Among all companies surveyed by UBA last year, 12 percent of employers want to switch to self-funding someday.

“Self-funded plans will become more common and provide more control,” said Jeff Hadden, a partner of Indianapolis-based LHD Benefits, also known as LoCascio Hadden & Dennis LLC, in the UBA report.

A self-funded health benefits plan requires an employer to pay its workers’ medical claims rather than paying an insurance company to handle them. Self-funded means a company bears the risk of really large claims.

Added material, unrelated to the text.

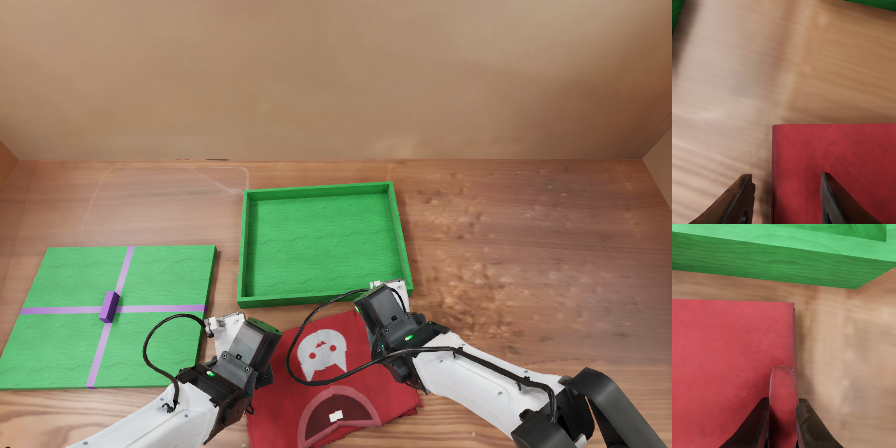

Therefore, many self-funded employers buy stop-loss insurance that kicks in for large one-time bills or when overall claims reach a high threshold.

Employers like self-funded plans because the costs can be less, but the drawback is costs can be unpredictable.

The new law tries to hold down prices for all firms by requiring insurers to spend at least 80 percent of premiums on health benefits, something called a minimum medical-loss ratio. Also, the new health reform law will no longer allow health insurers selling fully funded coverage to price their policies based on the health status of an employers’ workers. For health plans covering fewer than 100 people, insurers will be able to adjust prices only for age, tobacco use, family versus self-coverage and region.

This so-called “community rating system” will benefit employers with unhealthy workers. However, the new rules likely will raise costs for companies with healthy workers. Also, because community rating sets prices based on a pool of employers in one geographic region, efforts by individual companies to use wellness programs to improve their workers’ health would have minimal effect on the cost of coverage.

“The sickest groups will remain fully funded and rely on community rates and mandated medical-loss ratios,” said Hadden at LHD Benefits. He added, “If groups are self-funded with appropriate levels of protection in place, they have more control over their costs and don’t have to be driven by the community rate.”

Stop-loss insurers, recognizing the growing interest from small firms, recently started offering coverage for employers with as few as 25 workers, Hadden noted.